We find that Supreme Court improvidently exercised its discretion in denying plaintiffs' motion and concluding that defendants both had not willfully failed to comply, and had substantially complied, with Demand #6 without reviewing defendants' Jackson affidavits. Despite six court orders directing defendants to supply a Jackson affidavit, defendants still did not do so until sometime after plaintiffs moved for the third time to strike defendants' answer, almost two years after first being ordered to do so. Under these circumstances, and given plaintiffs' well-founded allegations as to the insufficiency of defendants' Jackson affidavits, sanctions may very well be warranted, as we found them to be in Jackson (see 185 AD2d at 770). However, because the affidavits were never submitted to Supreme Court, either in connection with the motion underlying this appeal or otherwise, the affidavits are outside the record, and we cannot take judicial notice of them (see Samuels v Montefiore Med. Ctr., 49 AD3d 268 [1st Dept 2008]; Gintell v Coleman, 136 AD2d 515, 517 [1st Dept 1988]). Moreover, the parties' letters to Supreme Court describing the contents of those affidavits were hearsay (see HSBC Bank USA, N.A. v Greene, 190 AD3d 417, 418 [1st Dept 2021]).

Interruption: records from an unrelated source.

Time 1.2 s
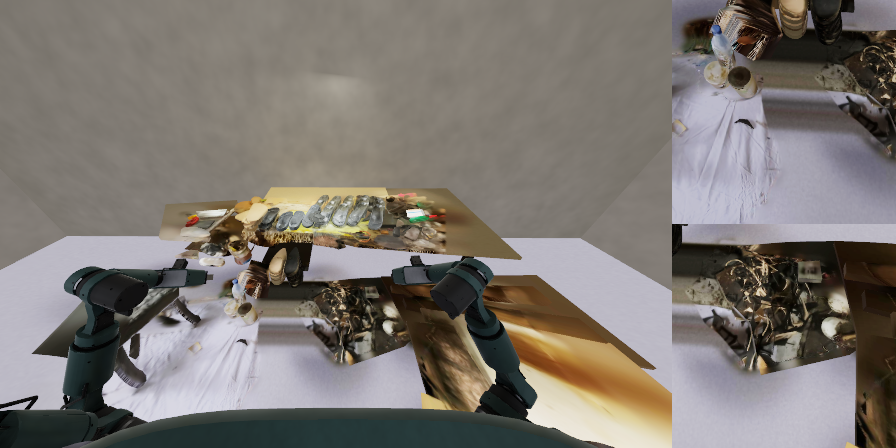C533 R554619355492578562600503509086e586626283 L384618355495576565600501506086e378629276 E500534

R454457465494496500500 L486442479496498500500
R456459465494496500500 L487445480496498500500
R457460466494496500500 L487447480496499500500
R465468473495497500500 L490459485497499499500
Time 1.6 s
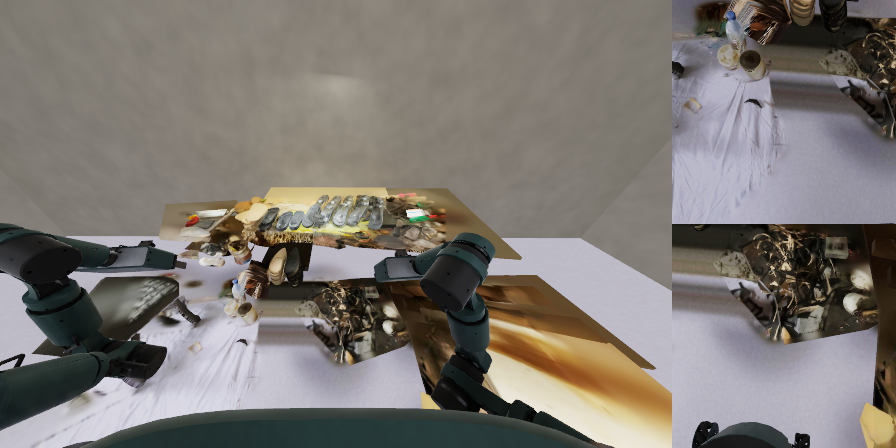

Accordingly, the proper course under these circumstances is to vacate the order and remit this case to Supreme Court to assess the sufficiency of defendants' Jackson affidavits in the first instance and determine whether sanctions are appropriate. Should Supreme Court find that the affidavits did not satisfy the requirements of a bona fide Jackson affidavit (see Jackson v City of New York, 185 AD2d at 770), the court has the ability to provide an appropriate remedy under CPLR 3126 (see Merrill Lynch, Pierce, Fenner & Smith, Inc. v Global Strat. Inc., 22 NY3d 877, 880 [2013]).

Plaintiffs' remaining arguments are academic in view of the foregoing.THIS CONSTITUTES THE DECISION AND ORDER

OF THE SUPREME COURT, APPELLATE DIVISION, FIRST DEPARTMENT.